Alexia est extrêmement professionnelle et à l'écoute : avec elle, chaque cas est forcément unique, c'est bien plus qu'un sein à tatouer, elle prend en compte notre vécu et notre histoire.
En l’occurrence pour moi, depuis que je suis adolescente, ma poitrine était ma fierté ! Alors, vivre avec cette mutilation et cette cicatrice, malgré la reconstruction, c’était terrible. Je n’arrivais pas à me réapproprier cette partie de mon corps.
A l’inverse, dès la première séance de tatouage, j’ai eu un autre regard, l’impression immédiate que j'avais retrouvé un sein. Le résultat est superbe, bluffant, c'est au-delà des mots... Je suis à nouveau à l’aise dans ma féminité vis-à-vis des autres et comme "renarcissisée" » : c’est un peu comme porter de la lingerie chic et élégante, même si on est la seule à la savoir, on se sent tellement plus belle et en confiance ! »
Emmanuelle
« Presque 10 ans après mon cancer, j’ai fait un point sur ma vie et décidé d’achever ma reconstruction qui jusqu’alors n’était pas satisfaisante. J’ai fait des recherches sur internet et j'ai découvert l’histoire d’Alexia Cassar.
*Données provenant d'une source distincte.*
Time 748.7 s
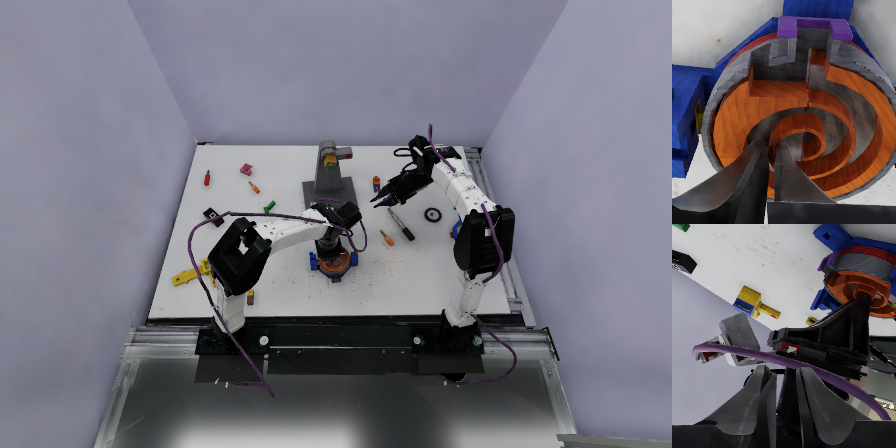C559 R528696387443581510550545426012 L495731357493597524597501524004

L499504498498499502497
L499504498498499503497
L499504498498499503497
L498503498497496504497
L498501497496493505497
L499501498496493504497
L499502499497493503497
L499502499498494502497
Son approche très personnelle et bienveillante m'a à la fois touchée et convaincue de faire le tatouage 3D.
Le problème avec moi, c’est qu’une fois que je prends une décision, j’ai du mal à être patiente ! Je la contacte en avril et elle m’annonce des mois d'attente pour un rendez-vous un vendredi après-midi…
Finalement, sachant que je pourrai m’arranger avec mon travail, je décide de prendre le premier rendez-vous, peu importe le jour et l’heure, et ce fut la semaine suivante ! Cela s'est donc fait très vite et c’était très intense émotionnellement : arriver enfin au bout de ce parcours, faire ce tatouage pour moi et pour avancer dans ma vie personnelle…
Aujourd'hui, quand je me regarde dans la glace, même s'il y a la cicatrice et même s'il manque un peu de volume dans mon cas, j’ai vraiment l'impression d'avoir deux seins… Tellement beaux que je les ai montrés à toutes mes copines ! »
Céline Collot
reportage photos Valérie Hue
(1) Développé grâce au soutien de chirurgiens de l'Institut Gustave Roussy et avec le Syndicat National des Artistes Tatoueurs (SNAT). Un second site a ouvert à Nice au printemps 2019.
(2) Selon une étude de 2014 de l'Observatoire sociétal des cancers qui met aussi en avant le coût et les délais d'attente trop longs.